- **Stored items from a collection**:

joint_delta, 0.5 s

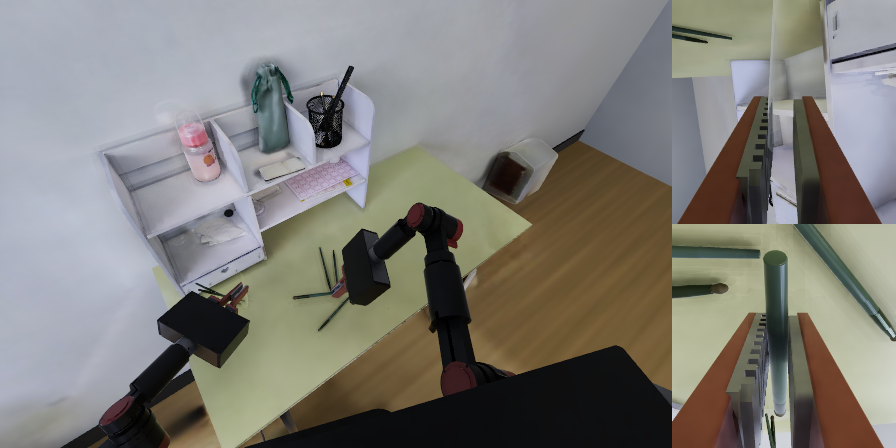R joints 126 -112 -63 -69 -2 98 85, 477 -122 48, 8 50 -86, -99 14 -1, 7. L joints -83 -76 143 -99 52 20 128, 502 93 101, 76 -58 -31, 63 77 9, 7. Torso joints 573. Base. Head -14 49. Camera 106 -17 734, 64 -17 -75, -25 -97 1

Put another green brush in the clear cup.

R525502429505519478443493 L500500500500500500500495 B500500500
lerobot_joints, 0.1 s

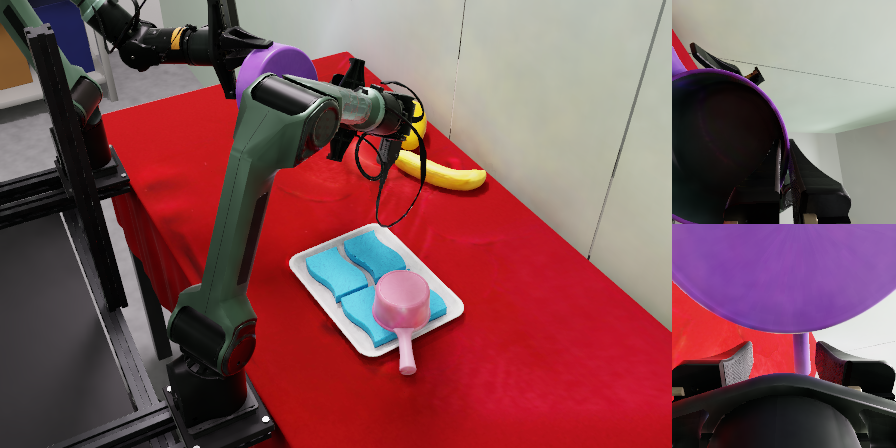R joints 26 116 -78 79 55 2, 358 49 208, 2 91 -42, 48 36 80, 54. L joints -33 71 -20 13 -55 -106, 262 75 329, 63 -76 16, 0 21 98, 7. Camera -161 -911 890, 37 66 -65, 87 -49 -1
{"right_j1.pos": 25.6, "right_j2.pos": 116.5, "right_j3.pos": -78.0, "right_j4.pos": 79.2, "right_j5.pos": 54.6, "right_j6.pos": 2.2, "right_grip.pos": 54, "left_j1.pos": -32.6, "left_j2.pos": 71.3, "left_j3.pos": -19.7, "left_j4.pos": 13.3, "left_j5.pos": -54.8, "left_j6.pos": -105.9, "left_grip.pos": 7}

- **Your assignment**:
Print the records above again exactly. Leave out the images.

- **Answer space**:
joint_delta, 0.5 s

R joints 126 -112 -63 -69 -2 98 85, 477 -122 48, 8 50 -86, -99 14 -1, 7. L joints -83 -76 143 -99 52 20 128, 502 93 101, 76 -58 -31, 63 77 9, 7. Torso joints 573. Base. Head -14 49. Camera 106 -17 734, 64 -17 -75, -25 -97 1

Put another green brush in the clear cup.

R525502429505519478443493 L500500500500500500500495 B500500500
lerobot_joints, 0.1 s

R joints 26 116 -78 79 55 2, 358 49 208, 2 91 -42, 48 36 80, 54. L joints -33 71 -20 13 -55 -106, 262 75 329, 63 -76 16, 0 21 98, 7. Camera -161 -911 890, 37 66 -65, 87 -49 -1
{"right_j1.pos": 25.6, "right_j2.pos": 116.5, "right_j3.pos": -78.0, "right_j4.pos": 79.2, "right_j5.pos": 54.6, "right_j6.pos": 2.2, "right_grip.pos": 54, "left_j1.pos": -32.6, "left_j2.pos": 71.3, "left_j3.pos": -19.7, "left_j4.pos": 13.3, "left_j5.pos": -54.8, "left_j6.pos": -105.9, "left_grip.pos": 7}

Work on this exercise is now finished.